Home The RunKeeper Roadmap: Building A Successful Startup Through Community and Data

The RunKeeper Roadmap: Building A Successful Startup Through Community and Data

Boston-based health and fitness application RunKeeper made big news on Monday with $10 million in funding from a variety of venture capital companies. RunKeeper needs no introduction: it was one of the first health apps in the Apple App Store, has six million users and growing and has a CEO in Jason Jacobs that is full of energy and enthusiasm in building his company and a community of fitness geeks.

Fitness geeks may be the most appropriate term to use when describing RunKeeper and its staff. The startup is fundamentally a data driven company and service. It is also a grassroots community built upon users pushing each other to be healthier, happier people. RunKeeper may be the perfect example of how to build a lean startup through and app, grow it from the ground up and be successful.

Community First, API Next

To have a successful API, you have to have a robust, data-driven community. For those not familiar, RunKeeper is an app that tracks your exercise by distance, heartrate (with a monitor) and other metrics. The company has a variety of other apps in activity tracking and nutrition such as strength and weight tracking apps among others (see the company’s portfolio here).

RunKeeper has never paid a cent for user acquisition.
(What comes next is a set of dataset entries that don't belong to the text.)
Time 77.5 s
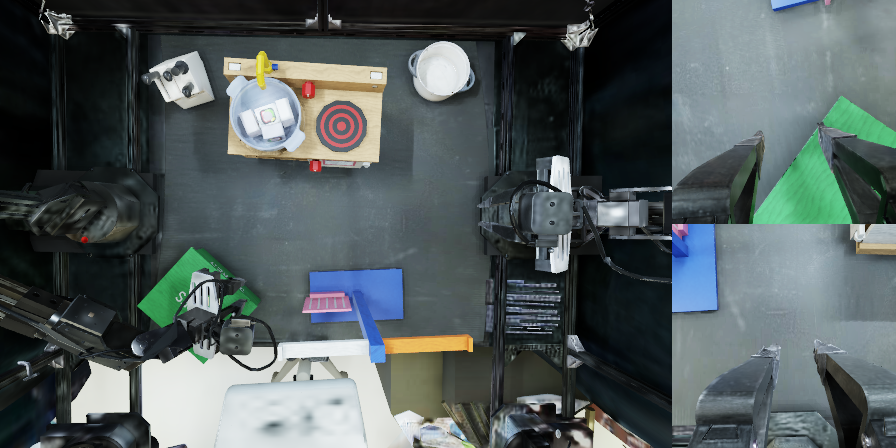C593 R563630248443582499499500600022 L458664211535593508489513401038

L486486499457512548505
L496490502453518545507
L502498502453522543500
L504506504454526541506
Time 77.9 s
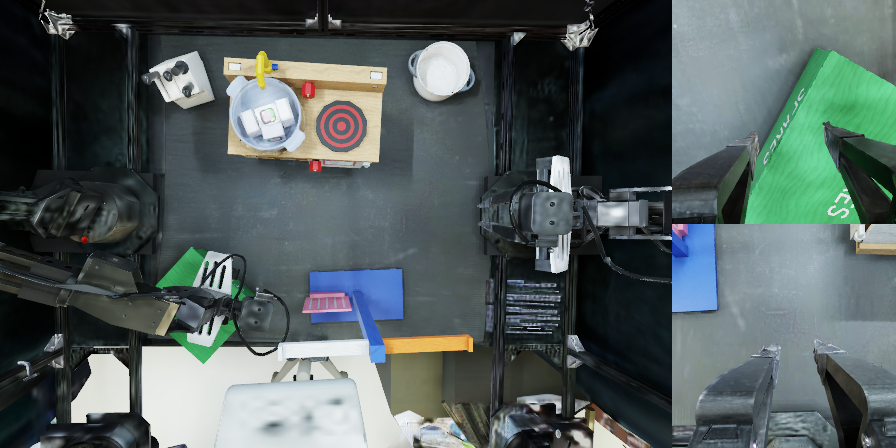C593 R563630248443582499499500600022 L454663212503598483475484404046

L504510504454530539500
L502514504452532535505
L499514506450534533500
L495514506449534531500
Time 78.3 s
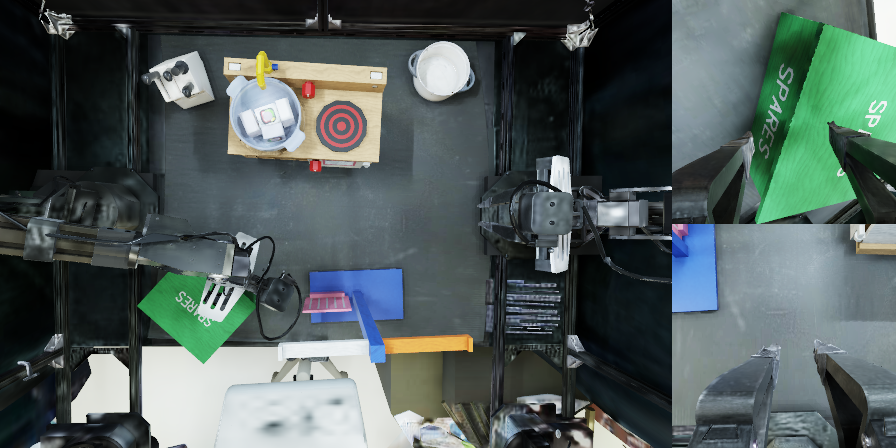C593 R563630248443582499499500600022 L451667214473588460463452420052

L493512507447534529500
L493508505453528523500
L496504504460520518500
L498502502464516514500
The company firmly believes in the power of community and the viral acquisition of users interested in keeping track of their exercise routines. In that case, the company is almost the opposite of similar products provided by giants like Nike, which pays (and pays well) for brand and loyalty acquisition. RunKeeper did not touch its last round of funding for several months and continued its steep growth trajectory.

The company is built on reporting, data and analytics tied to its social channels and community. This is what made it possible for RunKeeper to create an API it released in June that developers can help grow the ecosystem by building on top of. This is the appropriate way to create and API and one that can lead to tremendous growth (see Facebook). Think of it like a tree. There are many companies that occupy the top levels of a tree, shouting down products, SDKs and APIs on users that may or may not be willing to use them. The API is the trunk that ties the top of the tree to the bottom.

RunKeeper created its data and community by putting roots into the ground and making the foundation very strong. The API is then a step to grow a trunk that can eventually lead to the company occupying the upper level. Developers have been building apps off the API for several months.

“There is a lot of mileage in tapping into the fitness community,” said Sarah Hodges, the director of online marketing at RunKeeper. “The social component does not exhaust itself.”

$10 Million, Now What?

This may sound silly, but the newest round of funding is not going to fundamentally change RunKeeper. It moved to a freemium app earlier this year, it will not begin paid user acquisition and there are no crazy pivots or branches off the tree coming soon. This is the prototypical growth series of funding. More infrastructure, more employees (RunKeeper has 14 openings right now), more office space. It has created all its products, data analysis tools and sales channels in house. There are no gimmicks with RunKeeper.

What is the roadmap? More of the same. It is kind of boring to say but RunKeeper plans on fostering its developer ecoystem through the Health Graph API which in turn helps with brand integration and partnerships into the platform (for instance, Nike could be a brand partner and not a competitor).

“We are going to focus on the core product,” Hodges said. “That means engaging, retaining and acquiring users and letting developers build for us.”

Engage, retain, acquire. It is the ABCs of app building. With its community and API (and now a cushion of cash to give it security), RunKeeper is doing it the right way.